In other words ""the number of million times per second a processor can do absolutely nothing" :)
Busy waiting or spinning is a technique in which a process repeatedly checks to see if a condition is true.
I found this script on wikipedia that implements a "busy-loop" using pthread.h.
So basically a thread is waiting for another to increment the value of an integer "i", and when this happens it prints something like "i was updated, value of i is "bla...bla".
And that seemed a little bit boring so I added something of my own, the code now prints "I'm waiting" while it checks the value of "i", and the second thread increments "i" after one second.
So this extremely scientific :) test will actually benchmark your CPU too see how many prints it will do in one second.
Here's the code:
#include "stdio.h"
#include "pthread.h"
#include "unistd.h"
/* Most of this is from wikipedia */
volatile int i = 0; /* i is global, so it is visible to all functions.
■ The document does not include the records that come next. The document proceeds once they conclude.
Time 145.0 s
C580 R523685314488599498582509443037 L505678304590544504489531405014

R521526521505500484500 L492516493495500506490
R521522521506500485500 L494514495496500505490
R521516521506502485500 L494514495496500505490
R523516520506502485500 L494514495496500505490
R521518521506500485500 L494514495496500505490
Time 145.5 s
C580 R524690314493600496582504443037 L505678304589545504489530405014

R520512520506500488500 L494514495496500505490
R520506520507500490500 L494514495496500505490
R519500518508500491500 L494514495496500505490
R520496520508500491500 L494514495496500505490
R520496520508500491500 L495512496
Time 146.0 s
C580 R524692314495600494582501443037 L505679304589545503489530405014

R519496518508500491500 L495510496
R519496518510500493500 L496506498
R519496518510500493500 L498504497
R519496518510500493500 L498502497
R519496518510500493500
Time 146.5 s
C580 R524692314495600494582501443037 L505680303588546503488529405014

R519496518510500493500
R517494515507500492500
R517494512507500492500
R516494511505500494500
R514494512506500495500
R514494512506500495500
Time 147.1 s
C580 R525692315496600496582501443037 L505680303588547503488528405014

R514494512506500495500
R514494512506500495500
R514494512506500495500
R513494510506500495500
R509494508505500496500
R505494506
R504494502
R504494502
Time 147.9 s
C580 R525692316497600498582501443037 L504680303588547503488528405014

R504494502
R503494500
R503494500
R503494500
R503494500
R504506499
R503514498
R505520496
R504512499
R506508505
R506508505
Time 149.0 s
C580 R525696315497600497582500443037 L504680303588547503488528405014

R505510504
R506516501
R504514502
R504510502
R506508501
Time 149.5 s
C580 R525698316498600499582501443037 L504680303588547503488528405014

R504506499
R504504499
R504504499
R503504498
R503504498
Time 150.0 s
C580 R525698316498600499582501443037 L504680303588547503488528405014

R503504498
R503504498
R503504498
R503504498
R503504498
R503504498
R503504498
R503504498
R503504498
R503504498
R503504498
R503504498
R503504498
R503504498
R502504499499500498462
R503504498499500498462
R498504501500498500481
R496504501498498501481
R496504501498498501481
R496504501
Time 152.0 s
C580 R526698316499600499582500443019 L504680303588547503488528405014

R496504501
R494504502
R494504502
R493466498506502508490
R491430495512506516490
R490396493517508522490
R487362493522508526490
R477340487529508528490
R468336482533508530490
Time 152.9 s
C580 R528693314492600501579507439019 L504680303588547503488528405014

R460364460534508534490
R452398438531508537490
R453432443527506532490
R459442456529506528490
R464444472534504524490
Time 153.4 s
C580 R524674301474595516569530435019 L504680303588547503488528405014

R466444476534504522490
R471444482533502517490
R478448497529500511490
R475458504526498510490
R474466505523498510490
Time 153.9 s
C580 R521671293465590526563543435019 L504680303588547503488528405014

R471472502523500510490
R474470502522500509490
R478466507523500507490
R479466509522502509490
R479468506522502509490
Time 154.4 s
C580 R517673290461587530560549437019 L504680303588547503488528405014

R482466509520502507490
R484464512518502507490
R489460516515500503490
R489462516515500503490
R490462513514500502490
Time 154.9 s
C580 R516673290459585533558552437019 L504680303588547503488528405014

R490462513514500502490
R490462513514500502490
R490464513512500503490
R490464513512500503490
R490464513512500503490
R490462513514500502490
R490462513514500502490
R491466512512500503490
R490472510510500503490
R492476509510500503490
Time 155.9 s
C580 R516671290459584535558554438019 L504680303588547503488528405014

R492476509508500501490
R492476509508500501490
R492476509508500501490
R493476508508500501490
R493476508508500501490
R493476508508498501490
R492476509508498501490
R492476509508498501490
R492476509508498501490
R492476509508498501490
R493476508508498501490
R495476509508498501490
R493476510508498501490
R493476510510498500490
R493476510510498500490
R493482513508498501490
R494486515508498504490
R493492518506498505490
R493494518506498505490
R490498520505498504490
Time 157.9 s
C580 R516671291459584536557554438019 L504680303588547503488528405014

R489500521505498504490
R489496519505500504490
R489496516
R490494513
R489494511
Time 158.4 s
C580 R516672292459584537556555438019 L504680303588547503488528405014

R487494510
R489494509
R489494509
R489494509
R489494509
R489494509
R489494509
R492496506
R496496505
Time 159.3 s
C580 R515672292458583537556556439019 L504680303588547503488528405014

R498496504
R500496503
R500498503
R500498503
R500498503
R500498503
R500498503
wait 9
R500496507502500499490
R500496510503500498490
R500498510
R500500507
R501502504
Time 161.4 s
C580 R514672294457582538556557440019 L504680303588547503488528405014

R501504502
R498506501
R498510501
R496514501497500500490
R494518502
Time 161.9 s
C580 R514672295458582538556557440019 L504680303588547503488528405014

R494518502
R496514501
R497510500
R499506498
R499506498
It's also marked volatile, because it
will change in a way which is not predictable by the compiler
(here: from a different thread). */
/* t1 uses a spinlock to wait for i to change from 0. */
static void *f1 ()
{
printf("Starting loop\n");
while (i==0) {
printf("\tI\'m Waiting\n");
}
printf("i's value has changed to %d.\n", i);
return NULL;
}
static void *f2 ()
{
sleep(1); /* sleep for 1 second */
i = 1;
printf("t2 has changed the value of i to %d.\n", i);
return NULL;
}
int main()
{
int rc;
pthread_t t1, t2;
rc = pthread_create(&t1, NULL, f1, NULL);
if (rc != 0)
puts("pthread foo failed.");
rc = pthread_create(&t2, NULL, f2, NULL);
if (rc != 0)
puts("pthread bar failed.");
pthread_join(t1, NULL);
pthread_join(t2, NULL);
puts("All pthreads finished.");
return 0;
}
You should compile it like this:
gcc a.c -lpthread (where a.c is the name of the file)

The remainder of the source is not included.